Abstract
Aim
The objective of this study was to evaluate the safety and efficacy of a novel technique of formal reduction and circumferential fusion for pediatric high-grade spondylolisthesis (HGS).
Purpose
The safety and efficacy of formal reduction for high-grade spondylolisthesis (HGS) has never been thoroughly examined. This study reports the outcomes of 29 children with HGS who underwent a procedure of gradual reduction and circumferential fusion.
Methods
29 children (13 males, 16 females) were recruited between 2006 and 2010. Radiographic measurements (including % of slip, lumbosacral angle—LSA, pelvic incidence—PI, pelvic tilt—PT, sacral slope—SS, and proximal femoral angle—PFA) and quality of life assessment (SRS-22 questionnaire) were prospectively obtained at baseline and at the last post-operative follow-up (> 2 years post-op). Radiological measurements were used to classify patients according to the Spine Deformity Study Group (SDSG) classification.
Results
Mean baseline slip % was 69.9 ± 16.5%. There were 13 patients with a balanced pelvic (SDSG Type 4) and 16 with an unbalanced pelvis (SDSG Type 5 and 6). On average, a reduction of 45.5 ± 15.3% (range 20–86%) was achieved safely with no major complication.

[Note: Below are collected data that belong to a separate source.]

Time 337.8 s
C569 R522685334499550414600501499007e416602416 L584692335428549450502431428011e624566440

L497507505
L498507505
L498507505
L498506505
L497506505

In particular, of the 29 patients, only 3 had a L5 radiculopathy postoperatively that was self-resolved at follow-up. From a radiological standpoint, we observed a mean improvement of LSA from 80.3 ± 17.9° to 91.7 ± 13.6°. We also observed a statistically significant improvement in global HRQOL, and in the function and body image domains.
Conclusion
This prospective study suggests that formal reduction of HGS followed by circumferential fusion is safe when using a standardized surgical technique based on gradual reduction. Performing this intervention could also help improve QOL in some patients.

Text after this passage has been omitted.